At 6‐month follow‐up, no recurrence of CSF leakage or resorption of the inserted bone pile was observed (Figures 2B1‐3 and 3B). There were no complications, such as olfactory disturbances or nasal septal perforation, due to surgical invasion. There were no findings of intracranial infection or sinusitis.

DISCUSSION

We propose two clinical issues to be addressed in this case. First, rigid reconstruction was possible even for a narrow fistulous skull base defect. Second, thin‐slice HRCT images were effective in identifying the fistula.

The main feature of this procedure is the use of bone for rigid reconstruction. In this case, a multilayer reconstruction was performed, which included a collagen matrix laid against the dura mater as the first layer, bone pile fitted into the bone as the second layer, and a pedicle nasoseptal flap covering the bone as the third layer. Previously, for small defects, only soft reconstruction was performed with fascia or fat and rigid reconstruction was not recommended. , , However, since spontaneous CSF leakage is related to chronic intracranial hypertension, , , , , a strong reconstruction is preferable. In this case, the fistula was in the form of a narrow canal; therefore, we processed the vomer bone into a pile and inserted it in a pile‐driving manner. This technique provides a rigid bone‐based reconstruction for canalicular fistulas.

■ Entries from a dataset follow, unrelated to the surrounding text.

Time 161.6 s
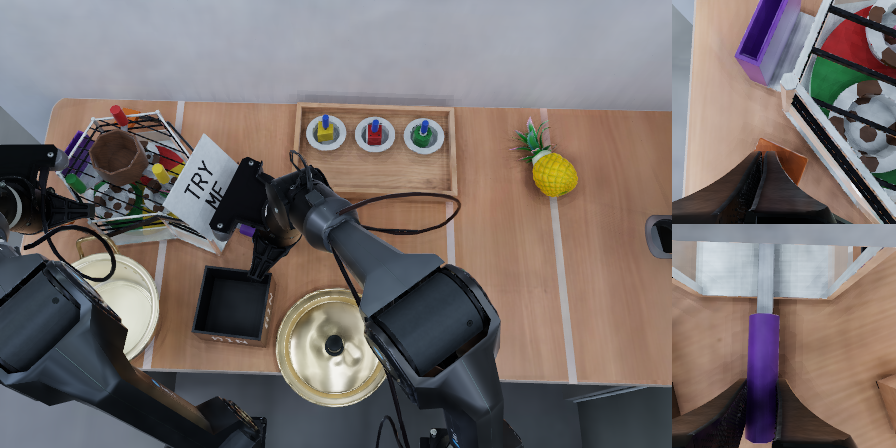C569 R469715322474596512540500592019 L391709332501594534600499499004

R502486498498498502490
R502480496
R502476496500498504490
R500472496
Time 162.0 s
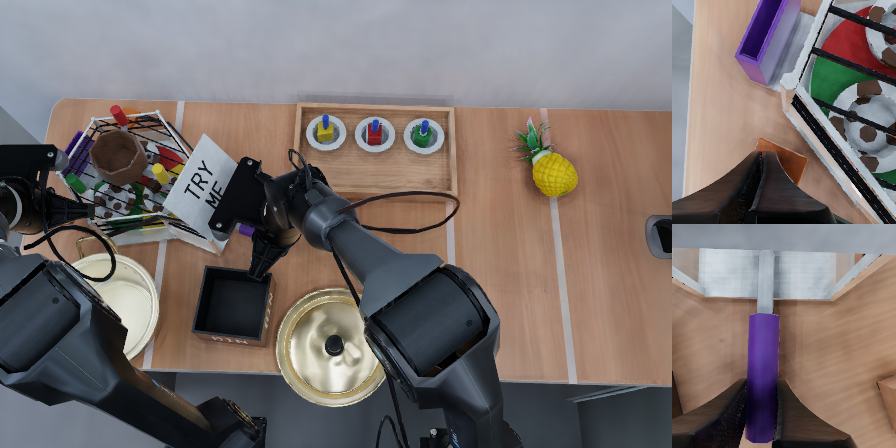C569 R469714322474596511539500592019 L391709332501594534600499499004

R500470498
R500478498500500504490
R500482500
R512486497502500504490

The fistula in this case was thin and canal‐like; thus, a 0.5‐mm slice HRCT was useful in identifying it. According to the previous reports, spontaneous CSF leakage in the sphenoid sinus has often been associated with meningoencephaloceles. , , , CT and MRI are commonly used imaging modalities, with a sensitivity of approximately 90%. However, in this case, CT and MRI of the brain did not raise suspicion of spontaneous CSF leakage. Even in the absence of the lateral recess of the sphenoid sinus and meningoencephalocele, it is important to recognize the possibility of CSF leakage via a canal‐like fistula and an ascending bacterial infection.

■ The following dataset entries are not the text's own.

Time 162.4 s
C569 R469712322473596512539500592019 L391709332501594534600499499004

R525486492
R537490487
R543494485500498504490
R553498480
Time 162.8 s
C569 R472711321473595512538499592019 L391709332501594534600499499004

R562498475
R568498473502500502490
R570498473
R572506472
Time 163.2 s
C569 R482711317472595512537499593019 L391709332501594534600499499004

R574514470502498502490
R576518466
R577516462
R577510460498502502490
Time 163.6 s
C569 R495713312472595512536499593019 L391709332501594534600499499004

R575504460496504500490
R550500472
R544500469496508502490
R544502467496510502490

We performed reconstructive surgery of the fistula on the lateral wall of the sphenoid sinus using a transseptal approach. The transpterygoid approach is useful for observation and surgical manipulation of the defect in patients with a well‐developed lateral recess of the sphenoid sinus. Since the lateral recess of the sphenoid sinus was not observed in the current case, the surgical field was expanded laterally via the transseptal approach. We were able to observe and manipulate the defect area sufficiently using a 30‐degree telescope.

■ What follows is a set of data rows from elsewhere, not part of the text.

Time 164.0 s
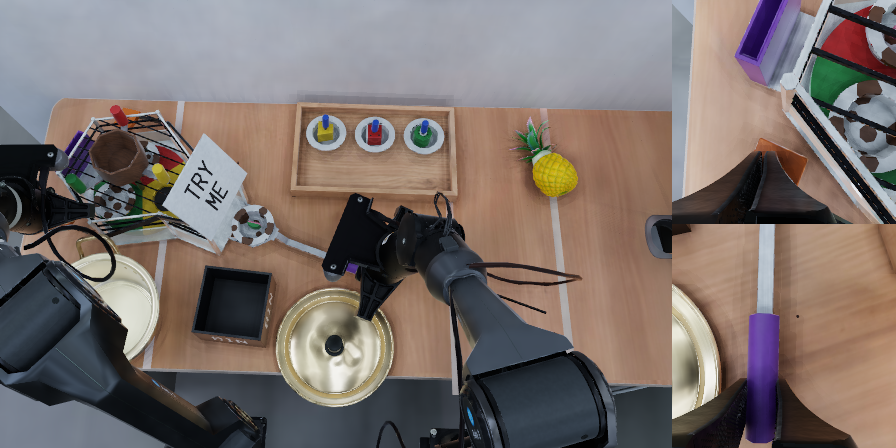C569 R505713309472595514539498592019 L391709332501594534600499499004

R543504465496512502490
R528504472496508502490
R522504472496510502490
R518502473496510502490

No complications were observed 6 months after surgery. However, it is necessary to investigate the possibility of resorption of the injected bone and recurrence of CSF leakage.

CONCLUSION

We demonstrated that rigid reconstruction with bone was possible for a narrow canal‐like fistula at the skull base. Thin‐slice HRCT was effective in identifying the fistula.

CONFLICTS OF INTERESTS

There is no conflict of interest to disclose.

AUTHOR CONTRIBUTION

Kosuke Takabayashi (K.T.) drafted the manuscript and substantially contributed to the conception and design of the research and interpretation of the data. Shuho Gotoh (S.G.) made a substantial contribution to the study conception and interpretation of data. Maeho Yamasaki (M.Y.) made a substantial contribution to the study conception. Katsumi Takizawa (K.T.) supervised the project, was responsible for data collection, and made a substantial contribution to the conception and design of the research and interpretation of the data. All authors made substantial contributions to the conception and design of the case report and interpretation of the data; revised the manuscript, approved it to be published, and agreed to be accountable for all aspects of the work in ensuring that questions related to the accuracy or integrity of any part of the work are appropriately investigated and resolved. Each author participated in this work for an appropriate portion of the content.

ETHICAL APPROVAL

Approval for this case report was obtained from the Ethics Committee of the Japanese Red Cross Asahikawa Hospital (approval number: 202145–2).

CONSENT

Written informed consent was obtained from the patient.